DESIGN AND SYNTHESIS OF NEW HETEROCYCLIC COMPOUNDS TO OVERCOME MICROBIAL RESISTANCE

Document Type : Original Article

Author

Department of Pharmaceutical Organic Chemistry, Faculty of Pharmacy, Al-Azhar University, Cairo, Egypt

Abstract

Though clinicians once possessed a robust arsenal of antibiotics, many of these valuable therapeutic agents have fallen prey to the expanded resistance of pathogenic bacteria. Phenylthiazoles were reported previously as a new scaffold that possesses antibacterial activity against an array of clinically-relevant strains of multidrug-resistant staphylococci.

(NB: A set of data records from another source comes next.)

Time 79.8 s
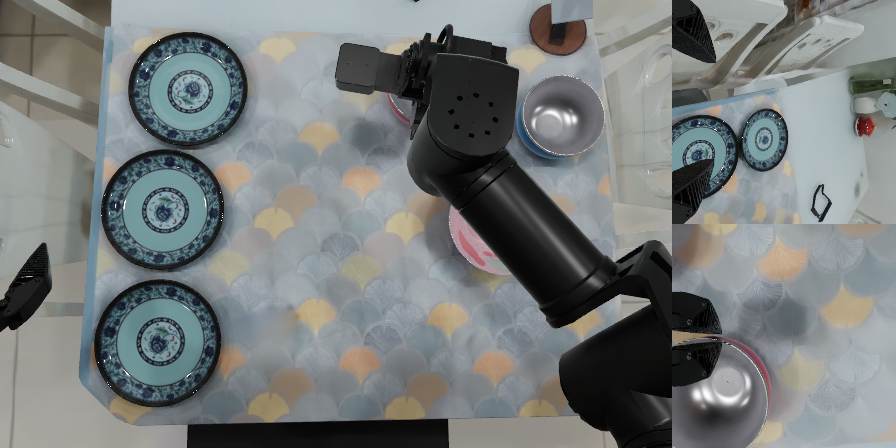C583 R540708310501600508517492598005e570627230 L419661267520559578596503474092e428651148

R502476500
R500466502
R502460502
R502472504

Close inspection of the structure-activity-relationships (SAR) of phenylthiazoles revealed important structural features necessary for their antibacterial activity: a nitrogenous head and a lipophilic tail. Incorporating the nitrogenous part within an oxadiazole ring resulted in analogues with a prolonged half-life, while the biphenyl tail revealed the most potent analogue. In the present work, advantageous moieties have been combined together to generate new hybrid scaffolds of phenylpyridine with the objective of promoting new moieties enhancing both antimicrobial resistance activity and drug-like properties. Among the tested oxadiazolylbiphenylpyridines, derivatives 14 and 23 were identified as the most potent analogues with MIC values as low as 8 mg/mL on MRSA-US300 and other studied species.